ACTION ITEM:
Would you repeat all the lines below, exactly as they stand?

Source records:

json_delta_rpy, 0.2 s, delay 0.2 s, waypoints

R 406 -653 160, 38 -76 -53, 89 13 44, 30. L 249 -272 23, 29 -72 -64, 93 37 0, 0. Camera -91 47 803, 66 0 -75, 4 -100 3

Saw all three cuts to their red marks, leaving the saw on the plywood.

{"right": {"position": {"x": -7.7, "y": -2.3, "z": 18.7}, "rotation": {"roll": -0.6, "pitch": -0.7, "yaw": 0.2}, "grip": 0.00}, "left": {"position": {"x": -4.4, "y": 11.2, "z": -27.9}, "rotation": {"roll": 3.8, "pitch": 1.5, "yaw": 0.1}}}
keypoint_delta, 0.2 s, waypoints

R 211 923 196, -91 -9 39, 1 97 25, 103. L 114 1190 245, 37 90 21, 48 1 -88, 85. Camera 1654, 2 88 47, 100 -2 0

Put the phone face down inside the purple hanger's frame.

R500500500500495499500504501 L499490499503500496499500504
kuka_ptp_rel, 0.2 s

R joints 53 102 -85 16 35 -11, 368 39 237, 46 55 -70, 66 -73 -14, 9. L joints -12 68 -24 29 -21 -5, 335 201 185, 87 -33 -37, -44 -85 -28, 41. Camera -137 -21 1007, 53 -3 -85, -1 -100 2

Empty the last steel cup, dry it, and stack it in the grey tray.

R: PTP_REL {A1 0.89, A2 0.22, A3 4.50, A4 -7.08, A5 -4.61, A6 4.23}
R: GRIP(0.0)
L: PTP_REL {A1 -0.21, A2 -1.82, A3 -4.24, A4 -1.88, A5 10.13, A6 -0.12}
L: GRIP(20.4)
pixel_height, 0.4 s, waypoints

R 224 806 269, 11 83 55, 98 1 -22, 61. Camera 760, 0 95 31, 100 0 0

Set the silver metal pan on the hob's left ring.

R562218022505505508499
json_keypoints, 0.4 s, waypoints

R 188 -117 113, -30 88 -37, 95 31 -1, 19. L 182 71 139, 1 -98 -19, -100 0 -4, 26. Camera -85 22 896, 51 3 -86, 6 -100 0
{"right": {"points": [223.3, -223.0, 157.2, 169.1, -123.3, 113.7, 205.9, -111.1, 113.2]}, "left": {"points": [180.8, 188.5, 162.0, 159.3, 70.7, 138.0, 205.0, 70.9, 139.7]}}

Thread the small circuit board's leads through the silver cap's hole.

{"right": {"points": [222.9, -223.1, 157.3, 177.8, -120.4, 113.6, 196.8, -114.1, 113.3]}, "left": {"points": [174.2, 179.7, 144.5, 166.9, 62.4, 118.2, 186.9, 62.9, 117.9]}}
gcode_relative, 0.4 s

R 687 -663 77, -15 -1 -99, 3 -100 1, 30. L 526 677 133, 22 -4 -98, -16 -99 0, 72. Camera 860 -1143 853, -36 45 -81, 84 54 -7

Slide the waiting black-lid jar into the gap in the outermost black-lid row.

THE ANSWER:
json_delta_rpy, 0.2 s, delay 0.2 s, waypoints

R 406 -653 160, 38 -76 -53, 89 13 44, 30. L 249 -272 23, 29 -72 -64, 93 37 0, 0. Camera -91 47 803, 66 0 -75, 4 -100 3

Saw all three cuts to their red marks, leaving the saw on the plywood.

{"right": {"position": {"x": -7.7, "y": -2.3, "z": 18.7}, "rotation": {"roll": -0.6, "pitch": -0.7, "yaw": 0.2}, "grip": 0.00}, "left": {"position": {"x": -4.4, "y": 11.2, "z": -27.9}, "rotation": {"roll": 3.8, "pitch": 1.5, "yaw": 0.1}}}
keypoint_delta, 0.2 s, waypoints

R 211 923 196, -91 -9 39, 1 97 25, 103. L 114 1190 245, 37 90 21, 48 1 -88, 85. Camera 1654, 2 88 47, 100 -2 0

Put the phone face down inside the purple hanger's frame.

R500500500500495499500504501 L499490499503500496499500504
kuka_ptp_rel, 0.2 s

R joints 53 102 -85 16 35 -11, 368 39 237, 46 55 -70, 66 -73 -14, 9. L joints -12 68 -24 29 -21 -5, 335 201 185, 87 -33 -37, -44 -85 -28, 41. Camera -137 -21 1007, 53 -3 -85, -1 -100 2

Empty the last steel cup, dry it, and stack it in the grey tray.

R: PTP_REL {A1 0.89, A2 0.22, A3 4.50, A4 -7.08, A5 -4.61, A6 4.23}
R: GRIP(0.0)
L: PTP_REL {A1 -0.21, A2 -1.82, A3 -4.24, A4 -1.88, A5 10.13, A6 -0.12}
L: GRIP(20.4)
pixel_height, 0.4 s, waypoints

R 224 806 269, 11 83 55, 98 1 -22, 61. Camera 760, 0 95 31, 100 0 0

Set the silver metal pan on the hob's left ring.

R562218022505505508499
json_keypoints, 0.4 s, waypoints

R 188 -117 113, -30 88 -37, 95 31 -1, 19. L 182 71 139, 1 -98 -19, -100 0 -4, 26. Camera -85 22 896, 51 3 -86, 6 -100 0
{"right": {"points": [223.3, -223.0, 157.2, 169.1, -123.3, 113.7, 205.9, -111.1, 113.2]}, "left": {"points": [180.8, 188.5, 162.0, 159.3, 70.7, 138.0, 205.0, 70.9, 139.7]}}

Thread the small circuit board's leads through the silver cap's hole.

{"right": {"points": [222.9, -223.1, 157.3, 177.8, -120.4, 113.6, 196.8, -114.1, 113.3]}, "left": {"points": [174.2, 179.7, 144.5, 166.9, 62.4, 118.2, 186.9, 62.9, 117.9]}}
gcode_relative, 0.4 s

R 687 -663 77, -15 -1 -99, 3 -100 1, 30. L 526 677 133, 22 -4 -98, -16 -99 0, 72. Camera 860 -1143 853, -36 45 -81, 84 54 -7

Slide the waiting black-lid jar into the gap in the outermost black-lid row.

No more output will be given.